From a mathematical standpoint, I understand and I can solve the following: $$ \lim_{M\rightarrow\infty} \int_1^M \left({1 \over x}\right) \rightarrow \infty $$ Additionally, $$ \lim_{M\rightarrow\infty} \int_1^M \left({1 \over x^2}\right) \rightarrow 1 $$
This all makes mathematical sense to me. It's the geometric parts that confuse me. The family of of $ 1/x^p $ graphs look very similar to me, so it makes me wonder why $ 1/x $ doesn't converge to some value as well.
Especially considering the fact when you rotate $ 1/x $ and calculate the volume of that shape; it converges to some value.
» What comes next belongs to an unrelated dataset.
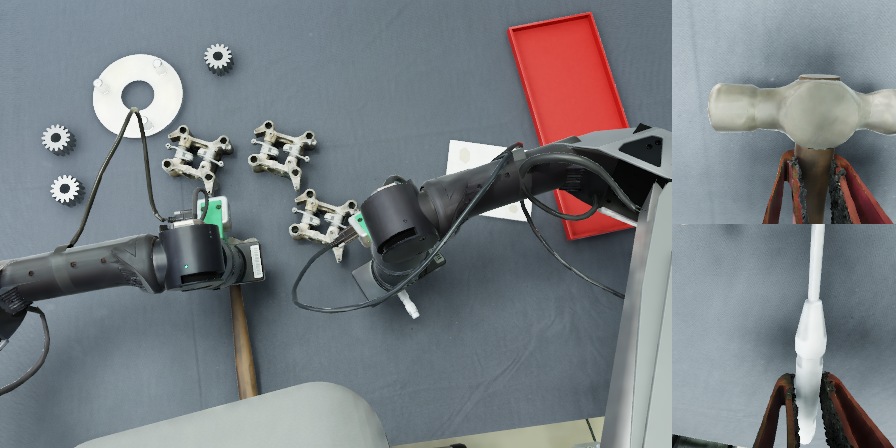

Again, mathematically, this makes sense because:
$$ \lim_{M\rightarrow\infty}\int_1^M \left({1 \over x}\right) dx > \lim_{M\rightarrow\infty} \int_1^M \pi\left({1 \over x^2}\right) dx $$
But the geometric implications of this are that a cross-section of such an object has an infinite area but the volume is some finite value.
My questions:
- Using an intuitive or geometric explanation, why doesn't $ 1\over x $ converge to some value?
- Why is the volume described above finite while the cross-section is infinite?
Edit: Changed $[]$ to $()$
Suppose $\lim_{M\rightarrow\infty} \int_1^M \dfrac{dx}{x} $ exists. Letting $L$ be this limit, $\lim_{M\rightarrow\infty} \int_1^M \dfrac{dx}{x} =L$ so that, for any $c>0$ there is a $M(c)$ such that $0 \lt L-\int_1^M \dfrac{dx}{x} \lt c$ for $M > M(c)$. Choosing such an $M$, we also have $0 \lt L-\int_1^{2M} \dfrac{dx}{x} \lt c$ so that $0 \lt L-\int_1^{2M} \dfrac{dx}{x} =L-\int_1^{M} \dfrac{dx}{x}-\int_M^{2M} \dfrac{dx}{x} $ or $\int_M^{2M} \dfrac{dx}{x} \lt L-\int_1^{M} \dfrac{dx}{x} \lt c$.
But $\int_M^{2M} \dfrac{dx}{x} \gt \dfrac{M}{2M} =\dfrac12$.
This is a contradiction for $c < \dfrac12$.
This is, of course, a restating of the standard elementary proof that the harmonic sum diverges.